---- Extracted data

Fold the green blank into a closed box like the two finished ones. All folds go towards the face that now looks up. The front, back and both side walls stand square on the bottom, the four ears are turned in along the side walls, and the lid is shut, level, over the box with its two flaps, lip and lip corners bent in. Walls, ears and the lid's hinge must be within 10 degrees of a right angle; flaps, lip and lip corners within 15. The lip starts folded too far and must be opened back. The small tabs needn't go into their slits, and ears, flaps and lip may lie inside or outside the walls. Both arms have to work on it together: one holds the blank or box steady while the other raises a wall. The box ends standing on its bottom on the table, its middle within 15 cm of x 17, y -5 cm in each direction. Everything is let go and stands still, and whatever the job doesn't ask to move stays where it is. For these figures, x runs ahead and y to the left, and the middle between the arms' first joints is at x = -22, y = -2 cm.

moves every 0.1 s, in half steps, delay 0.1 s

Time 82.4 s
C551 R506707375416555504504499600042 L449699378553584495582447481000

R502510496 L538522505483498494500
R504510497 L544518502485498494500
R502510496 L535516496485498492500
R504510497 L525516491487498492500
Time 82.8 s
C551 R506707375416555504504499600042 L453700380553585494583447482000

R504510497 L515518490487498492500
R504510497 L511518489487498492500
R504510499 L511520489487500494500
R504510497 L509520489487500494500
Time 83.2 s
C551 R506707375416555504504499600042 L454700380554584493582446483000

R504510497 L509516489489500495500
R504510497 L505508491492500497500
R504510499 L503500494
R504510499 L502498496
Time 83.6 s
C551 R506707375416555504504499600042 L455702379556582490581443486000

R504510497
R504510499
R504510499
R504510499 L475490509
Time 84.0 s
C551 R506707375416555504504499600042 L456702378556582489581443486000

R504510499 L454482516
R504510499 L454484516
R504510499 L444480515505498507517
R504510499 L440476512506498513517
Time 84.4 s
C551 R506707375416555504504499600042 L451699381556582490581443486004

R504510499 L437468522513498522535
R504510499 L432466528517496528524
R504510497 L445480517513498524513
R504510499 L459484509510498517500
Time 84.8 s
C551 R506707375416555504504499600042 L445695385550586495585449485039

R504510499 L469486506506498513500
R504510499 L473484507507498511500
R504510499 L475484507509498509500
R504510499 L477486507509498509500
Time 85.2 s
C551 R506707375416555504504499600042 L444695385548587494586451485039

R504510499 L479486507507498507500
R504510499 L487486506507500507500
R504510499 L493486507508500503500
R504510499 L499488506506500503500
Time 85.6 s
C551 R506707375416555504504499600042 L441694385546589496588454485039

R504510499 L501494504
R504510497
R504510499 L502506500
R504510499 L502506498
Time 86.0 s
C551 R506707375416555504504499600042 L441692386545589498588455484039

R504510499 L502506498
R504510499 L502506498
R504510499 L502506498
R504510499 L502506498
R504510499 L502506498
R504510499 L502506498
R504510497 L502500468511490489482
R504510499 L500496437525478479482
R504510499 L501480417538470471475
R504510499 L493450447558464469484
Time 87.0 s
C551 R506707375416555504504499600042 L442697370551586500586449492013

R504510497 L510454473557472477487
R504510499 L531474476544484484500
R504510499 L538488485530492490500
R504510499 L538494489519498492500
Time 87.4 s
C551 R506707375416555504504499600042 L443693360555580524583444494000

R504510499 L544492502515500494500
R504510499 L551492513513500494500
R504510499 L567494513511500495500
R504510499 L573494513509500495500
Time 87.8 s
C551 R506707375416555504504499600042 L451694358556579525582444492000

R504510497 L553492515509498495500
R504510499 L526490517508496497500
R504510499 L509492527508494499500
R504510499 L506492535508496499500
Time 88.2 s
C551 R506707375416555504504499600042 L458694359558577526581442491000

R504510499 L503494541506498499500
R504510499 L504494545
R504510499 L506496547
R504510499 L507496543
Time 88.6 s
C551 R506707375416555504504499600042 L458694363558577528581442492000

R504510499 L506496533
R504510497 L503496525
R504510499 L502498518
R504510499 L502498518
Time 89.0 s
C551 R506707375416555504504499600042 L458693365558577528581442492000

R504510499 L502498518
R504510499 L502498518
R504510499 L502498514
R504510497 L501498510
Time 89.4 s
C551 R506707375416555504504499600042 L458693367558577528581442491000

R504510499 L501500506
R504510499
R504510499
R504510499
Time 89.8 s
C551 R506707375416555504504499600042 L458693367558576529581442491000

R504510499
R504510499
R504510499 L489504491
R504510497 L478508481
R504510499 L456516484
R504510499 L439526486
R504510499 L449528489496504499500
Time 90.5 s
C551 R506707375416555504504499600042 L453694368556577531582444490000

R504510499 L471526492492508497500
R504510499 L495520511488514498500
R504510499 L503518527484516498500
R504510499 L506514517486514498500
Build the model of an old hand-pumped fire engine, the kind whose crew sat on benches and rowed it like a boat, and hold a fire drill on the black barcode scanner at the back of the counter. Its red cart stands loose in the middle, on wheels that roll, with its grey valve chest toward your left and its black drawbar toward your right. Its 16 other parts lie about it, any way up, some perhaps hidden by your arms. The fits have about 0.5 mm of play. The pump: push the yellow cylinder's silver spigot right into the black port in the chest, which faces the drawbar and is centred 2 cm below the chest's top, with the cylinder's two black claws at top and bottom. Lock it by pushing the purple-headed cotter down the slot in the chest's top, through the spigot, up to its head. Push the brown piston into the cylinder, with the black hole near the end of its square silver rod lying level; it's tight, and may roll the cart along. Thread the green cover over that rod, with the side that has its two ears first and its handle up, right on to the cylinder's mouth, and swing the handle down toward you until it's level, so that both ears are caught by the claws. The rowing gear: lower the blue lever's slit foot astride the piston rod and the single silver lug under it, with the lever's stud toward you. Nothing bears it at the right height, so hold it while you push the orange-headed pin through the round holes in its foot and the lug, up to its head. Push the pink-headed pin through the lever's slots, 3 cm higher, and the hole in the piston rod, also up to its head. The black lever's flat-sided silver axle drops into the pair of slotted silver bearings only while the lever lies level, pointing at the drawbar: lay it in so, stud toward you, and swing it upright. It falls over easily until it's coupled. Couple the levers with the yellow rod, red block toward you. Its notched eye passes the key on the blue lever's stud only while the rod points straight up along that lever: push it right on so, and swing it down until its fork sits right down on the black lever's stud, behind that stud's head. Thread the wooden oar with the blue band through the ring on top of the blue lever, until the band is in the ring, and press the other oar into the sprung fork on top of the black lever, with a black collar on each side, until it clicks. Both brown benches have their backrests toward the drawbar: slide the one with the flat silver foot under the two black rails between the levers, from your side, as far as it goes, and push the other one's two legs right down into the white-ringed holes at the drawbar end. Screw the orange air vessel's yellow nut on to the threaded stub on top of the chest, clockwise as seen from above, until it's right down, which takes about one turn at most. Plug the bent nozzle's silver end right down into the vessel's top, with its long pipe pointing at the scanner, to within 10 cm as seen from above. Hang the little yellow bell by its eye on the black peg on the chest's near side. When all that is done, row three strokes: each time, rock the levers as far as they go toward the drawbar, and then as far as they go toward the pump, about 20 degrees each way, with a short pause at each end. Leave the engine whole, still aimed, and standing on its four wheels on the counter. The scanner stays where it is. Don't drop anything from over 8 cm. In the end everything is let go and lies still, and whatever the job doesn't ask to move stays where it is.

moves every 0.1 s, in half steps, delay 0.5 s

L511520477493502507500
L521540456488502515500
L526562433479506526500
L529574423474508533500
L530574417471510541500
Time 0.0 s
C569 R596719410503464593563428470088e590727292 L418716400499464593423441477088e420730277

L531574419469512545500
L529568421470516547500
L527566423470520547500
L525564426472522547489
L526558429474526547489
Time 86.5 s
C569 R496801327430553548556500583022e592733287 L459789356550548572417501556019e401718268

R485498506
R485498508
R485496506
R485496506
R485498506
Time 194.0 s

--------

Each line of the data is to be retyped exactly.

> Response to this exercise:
Fold the green blank into a closed box like the two finished ones. All folds go towards the face that now looks up. The front, back and both side walls stand square on the bottom, the four ears are turned in along the side walls, and the lid is shut, level, over the box with its two flaps, lip and lip corners bent in. Walls, ears and the lid's hinge must be within 10 degrees of a right angle; flaps, lip and lip corners within 15. The lip starts folded too far and must be opened back. The small tabs needn't go into their slits, and ears, flaps and lip may lie inside or outside the walls. Both arms have to work on it together: one holds the blank or box steady while the other raises a wall. The box ends standing on its bottom on the table, its middle within 15 cm of x 17, y -5 cm in each direction. Everything is let go and stands still, and whatever the job doesn't ask to move stays where it is. For these figures, x runs ahead and y to the left, and the middle between the arms' first joints is at x = -22, y = -2 cm.

moves every 0.1 s, in half steps, delay 0.1 s

Time 82.4 s
C551 R506707375416555504504499600042 L449699378553584495582447481000

R502510496 L538522505483498494500
R504510497 L544518502485498494500
R502510496 L535516496485498492500
R504510497 L525516491487498492500
Time 82.8 s
C551 R506707375416555504504499600042 L453700380553585494583447482000

R504510497 L515518490487498492500
R504510497 L511518489487498492500
R504510499 L511520489487500494500
R504510497 L509520489487500494500
Time 83.2 s
C551 R506707375416555504504499600042 L454700380554584493582446483000

R504510497 L509516489489500495500
R504510497 L505508491492500497500
R504510499 L503500494
R504510499 L502498496
Time 83.6 s
C551 R506707375416555504504499600042 L455702379556582490581443486000

R504510497
R504510499
R504510499
R504510499 L475490509
Time 84.0 s
C551 R506707375416555504504499600042 L456702378556582489581443486000

R504510499 L454482516
R504510499 L454484516
R504510499 L444480515505498507517
R504510499 L440476512506498513517
Time 84.4 s
C551 R506707375416555504504499600042 L451699381556582490581443486004

R504510499 L437468522513498522535
R504510499 L432466528517496528524
R504510497 L445480517513498524513
R504510499 L459484509510498517500
Time 84.8 s
C551 R506707375416555504504499600042 L445695385550586495585449485039

R504510499 L469486506506498513500
R504510499 L473484507507498511500
R504510499 L475484507509498509500
R504510499 L477486507509498509500
Time 85.2 s
C551 R506707375416555504504499600042 L444695385548587494586451485039

R504510499 L479486507507498507500
R504510499 L487486506507500507500
R504510499 L493486507508500503500
R504510499 L499488506506500503500
Time 85.6 s
C551 R506707375416555504504499600042 L441694385546589496588454485039

R504510499 L501494504
R504510497
R504510499 L502506500
R504510499 L502506498
Time 86.0 s
C551 R506707375416555504504499600042 L441692386545589498588455484039

R504510499 L502506498
R504510499 L502506498
R504510499 L502506498
R504510499 L502506498
R504510499 L502506498
R504510499 L502506498
R504510497 L502500468511490489482
R504510499 L500496437525478479482
R504510499 L501480417538470471475
R504510499 L493450447558464469484
Time 87.0 s
C551 R506707375416555504504499600042 L442697370551586500586449492013

R504510497 L510454473557472477487
R504510499 L531474476544484484500
R504510499 L538488485530492490500
R504510499 L538494489519498492500
Time 87.4 s
C551 R506707375416555504504499600042 L443693360555580524583444494000

R504510499 L544492502515500494500
R504510499 L551492513513500494500
R504510499 L567494513511500495500
R504510499 L573494513509500495500
Time 87.8 s
C551 R506707375416555504504499600042 L451694358556579525582444492000

R504510497 L553492515509498495500
R504510499 L526490517508496497500
R504510499 L509492527508494499500
R504510499 L506492535508496499500
Time 88.2 s
C551 R506707375416555504504499600042 L458694359558577526581442491000

R504510499 L503494541506498499500
R504510499 L504494545
R504510499 L506496547
R504510499 L507496543
Time 88.6 s
C551 R506707375416555504504499600042 L458694363558577528581442492000

R504510499 L506496533
R504510497 L503496525
R504510499 L502498518
R504510499 L502498518
Time 89.0 s
C551 R506707375416555504504499600042 L458693365558577528581442492000

R504510499 L502498518
R504510499 L502498518
R504510499 L502498514
R504510497 L501498510
Time 89.4 s
C551 R506707375416555504504499600042 L458693367558577528581442491000

R504510499 L501500506
R504510499
R504510499
R504510499
Time 89.8 s
C551 R506707375416555504504499600042 L458693367558576529581442491000

R504510499
R504510499
R504510499 L489504491
R504510497 L478508481
R504510499 L456516484
R504510499 L439526486
R504510499 L449528489496504499500
Time 90.5 s
C551 R506707375416555504504499600042 L453694368556577531582444490000

R504510499 L471526492492508497500
R504510499 L495520511488514498500
R504510499 L503518527484516498500
R504510499 L506514517486514498500
Build the model of an old hand-pumped fire engine, the kind whose crew sat on benches and rowed it like a boat, and hold a fire drill on the black barcode scanner at the back of the counter. Its red cart stands loose in the middle, on wheels that roll, with its grey valve chest toward your left and its black drawbar toward your right. Its 16 other parts lie about it, any way up, some perhaps hidden by your arms. The fits have about 0.5 mm of play. The pump: push the yellow cylinder's silver spigot right into the black port in the chest, which faces the drawbar and is centred 2 cm below the chest's top, with the cylinder's two black claws at top and bottom. Lock it by pushing the purple-headed cotter down the slot in the chest's top, through the spigot, up to its head. Push the brown piston into the cylinder, with the black hole near the end of its square silver rod lying level; it's tight, and may roll the cart along. Thread the green cover over that rod, with the side that has its two ears first and its handle up, right on to the cylinder's mouth, and swing the handle down toward you until it's level, so that both ears are caught by the claws. The rowing gear: lower the blue lever's slit foot astride the piston rod and the single silver lug under it, with the lever's stud toward you. Nothing bears it at the right height, so hold it while you push the orange-headed pin through the round holes in its foot and the lug, up to its head. Push the pink-headed pin through the lever's slots, 3 cm higher, and the hole in the piston rod, also up to its head. The black lever's flat-sided silver axle drops into the pair of slotted silver bearings only while the lever lies level, pointing at the drawbar: lay it in so, stud toward you, and swing it upright. It falls over easily until it's coupled. Couple the levers with the yellow rod, red block toward you. Its notched eye passes the key on the blue lever's stud only while the rod points straight up along that lever: push it right on so, and swing it down until its fork sits right down on the black lever's stud, behind that stud's head. Thread the wooden oar with the blue band through the ring on top of the blue lever, until the band is in the ring, and press the other oar into the sprung fork on top of the black lever, with a black collar on each side, until it clicks. Both brown benches have their backrests toward the drawbar: slide the one with the flat silver foot under the two black rails between the levers, from your side, as far as it goes, and push the other one's two legs right down into the white-ringed holes at the drawbar end. Screw the orange air vessel's yellow nut on to the threaded stub on top of the chest, clockwise as seen from above, until it's right down, which takes about one turn at most. Plug the bent nozzle's silver end right down into the vessel's top, with its long pipe pointing at the scanner, to within 10 cm as seen from above. Hang the little yellow bell by its eye on the black peg on the chest's near side. When all that is done, row three strokes: each time, rock the levers as far as they go toward the drawbar, and then as far as they go toward the pump, about 20 degrees each way, with a short pause at each end. Leave the engine whole, still aimed, and standing on its four wheels on the counter. The scanner stays where it is. Don't drop anything from over 8 cm. In the end everything is let go and lies still, and whatever the job doesn't ask to move stays where it is.

moves every 0.1 s, in half steps, delay 0.5 s

L511520477493502507500
L521540456488502515500
L526562433479506526500
L529574423474508533500
L530574417471510541500
Time 0.0 s
C569 R596719410503464593563428470088e590727292 L418716400499464593423441477088e420730277

L531574419469512545500
L529568421470516547500
L527566423470520547500
L525564426472522547489
L526558429474526547489
Time 86.5 s
C569 R496801327430553548556500583022e592733287 L459789356550548572417501556019e401718268

R485498506
R485498508
R485496506
R485496506
R485498506
Time 194.0 s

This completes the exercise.